Just as Greek essayist Plutarch had criticized an emperor’s palace, and Roman authors Pliny and Frontinus had blasted the Seven Wonders of the World as foolish displays of wealth, Ross King brings up the possibility of critics claiming biblical Tower of Babel motives for builders of Il Duomo. Were Florentines trying to reach God in heaven in their own power? King says the fall of the Tower of Babel “is likewise an architectural version of the Fall of Man.” [page 101] King cites Il Duomo’s most likely critic, Leon Battista Alberti, who had called Egypt’s Pyramids “monstrous” and “insane,” as instead, praising Brunelleschi. “Alberti justifies the gigantic dimensions of the dome because they reveal both evidence of man’s God-given power to invent and the superiority of Florentine commerce and culture.” [page 102]

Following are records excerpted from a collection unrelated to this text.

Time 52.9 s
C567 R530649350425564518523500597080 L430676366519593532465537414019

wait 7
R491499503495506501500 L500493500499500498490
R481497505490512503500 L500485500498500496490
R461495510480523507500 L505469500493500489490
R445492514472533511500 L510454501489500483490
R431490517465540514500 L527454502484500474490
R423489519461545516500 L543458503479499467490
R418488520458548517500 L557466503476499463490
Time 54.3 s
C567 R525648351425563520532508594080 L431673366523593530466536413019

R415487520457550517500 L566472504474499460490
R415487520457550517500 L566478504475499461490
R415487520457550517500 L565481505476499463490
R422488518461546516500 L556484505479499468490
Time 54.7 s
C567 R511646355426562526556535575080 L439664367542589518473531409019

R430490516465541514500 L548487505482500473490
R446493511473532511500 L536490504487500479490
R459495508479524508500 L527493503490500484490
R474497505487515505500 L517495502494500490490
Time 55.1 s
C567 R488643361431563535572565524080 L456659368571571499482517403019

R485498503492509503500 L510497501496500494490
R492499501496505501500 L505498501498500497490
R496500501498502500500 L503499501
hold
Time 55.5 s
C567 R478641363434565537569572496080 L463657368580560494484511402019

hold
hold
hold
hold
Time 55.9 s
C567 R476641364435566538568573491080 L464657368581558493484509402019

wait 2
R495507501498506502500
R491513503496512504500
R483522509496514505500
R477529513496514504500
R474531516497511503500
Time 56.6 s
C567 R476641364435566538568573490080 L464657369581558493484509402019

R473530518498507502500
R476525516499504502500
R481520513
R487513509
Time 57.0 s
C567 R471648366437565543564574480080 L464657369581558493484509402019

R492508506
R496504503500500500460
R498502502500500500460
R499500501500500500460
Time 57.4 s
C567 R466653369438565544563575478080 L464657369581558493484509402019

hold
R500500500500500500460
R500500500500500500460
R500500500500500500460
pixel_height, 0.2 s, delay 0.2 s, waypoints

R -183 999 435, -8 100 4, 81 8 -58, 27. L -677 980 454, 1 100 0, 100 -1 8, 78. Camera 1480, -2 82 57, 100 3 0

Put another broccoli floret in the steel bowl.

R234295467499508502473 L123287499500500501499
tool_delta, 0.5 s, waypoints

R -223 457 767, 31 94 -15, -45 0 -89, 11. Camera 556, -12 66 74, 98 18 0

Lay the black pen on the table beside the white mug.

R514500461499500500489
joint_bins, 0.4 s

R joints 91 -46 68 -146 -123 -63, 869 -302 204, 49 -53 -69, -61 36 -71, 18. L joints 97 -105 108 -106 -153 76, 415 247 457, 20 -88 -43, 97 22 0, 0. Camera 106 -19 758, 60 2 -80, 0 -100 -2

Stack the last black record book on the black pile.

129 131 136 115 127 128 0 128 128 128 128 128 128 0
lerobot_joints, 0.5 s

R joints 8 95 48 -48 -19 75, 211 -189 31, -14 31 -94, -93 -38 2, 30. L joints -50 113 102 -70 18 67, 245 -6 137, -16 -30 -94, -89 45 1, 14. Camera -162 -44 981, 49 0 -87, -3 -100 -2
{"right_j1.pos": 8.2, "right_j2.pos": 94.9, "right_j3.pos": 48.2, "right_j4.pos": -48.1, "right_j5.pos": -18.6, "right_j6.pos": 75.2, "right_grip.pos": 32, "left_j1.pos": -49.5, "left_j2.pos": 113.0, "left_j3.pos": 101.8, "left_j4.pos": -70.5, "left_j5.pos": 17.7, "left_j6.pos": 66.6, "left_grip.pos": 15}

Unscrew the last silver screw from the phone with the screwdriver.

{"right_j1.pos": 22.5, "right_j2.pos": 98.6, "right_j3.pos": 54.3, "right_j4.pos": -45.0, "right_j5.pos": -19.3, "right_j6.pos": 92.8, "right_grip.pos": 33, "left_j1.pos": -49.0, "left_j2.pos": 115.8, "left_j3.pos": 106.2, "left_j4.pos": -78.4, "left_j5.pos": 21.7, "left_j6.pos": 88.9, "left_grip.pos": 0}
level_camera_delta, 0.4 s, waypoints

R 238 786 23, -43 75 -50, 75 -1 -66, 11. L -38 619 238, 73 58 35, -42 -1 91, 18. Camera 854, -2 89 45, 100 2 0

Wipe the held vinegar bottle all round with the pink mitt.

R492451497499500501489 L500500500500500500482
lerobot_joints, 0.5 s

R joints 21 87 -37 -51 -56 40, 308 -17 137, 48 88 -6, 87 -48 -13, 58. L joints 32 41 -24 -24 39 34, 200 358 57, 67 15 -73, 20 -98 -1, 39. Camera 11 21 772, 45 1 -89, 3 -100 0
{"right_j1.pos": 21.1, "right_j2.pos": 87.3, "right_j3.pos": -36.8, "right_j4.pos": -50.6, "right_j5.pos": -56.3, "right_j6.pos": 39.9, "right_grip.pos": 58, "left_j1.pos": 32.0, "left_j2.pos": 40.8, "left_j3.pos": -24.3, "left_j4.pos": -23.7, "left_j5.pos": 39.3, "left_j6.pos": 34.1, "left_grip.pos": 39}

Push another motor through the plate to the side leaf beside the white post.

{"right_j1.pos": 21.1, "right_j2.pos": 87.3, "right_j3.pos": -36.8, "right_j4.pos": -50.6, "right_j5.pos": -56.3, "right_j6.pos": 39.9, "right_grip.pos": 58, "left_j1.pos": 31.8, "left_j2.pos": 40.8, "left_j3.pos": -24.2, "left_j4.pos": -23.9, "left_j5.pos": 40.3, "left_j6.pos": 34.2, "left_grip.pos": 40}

Florence’s system engendering fierce political competition for architectural projects certainly mirrors aspects of society today. This fascinated me. Technical engineering measurements, physics principles, and such, bogged me down a bit. That Brunelleschi, a master goldsmith, probably researched ancient Roman ruins to self-educate in engineering is a delight-inspiring proposal. Sociological information about plagues, wars, workers’ habits and threats, and the role of the Catholic Church set an interesting backdrop for the high drama of Brunelleschi’s many challenges. Ross King has footnoted and indexed his account. Considering how well-documented the book is, I was dismayed to find little mention of Brunelleschi’s relationship with his patron Cosimo de’ Medici, perhaps because he was in exile from Florence during most of the dome’s construction. Nonetheless, I enjoyed reading this book for an appreciation of man’s ingenuity and civilization’s progress. I hope to someday appreciate Brunelleschi’s magnificent dome in person.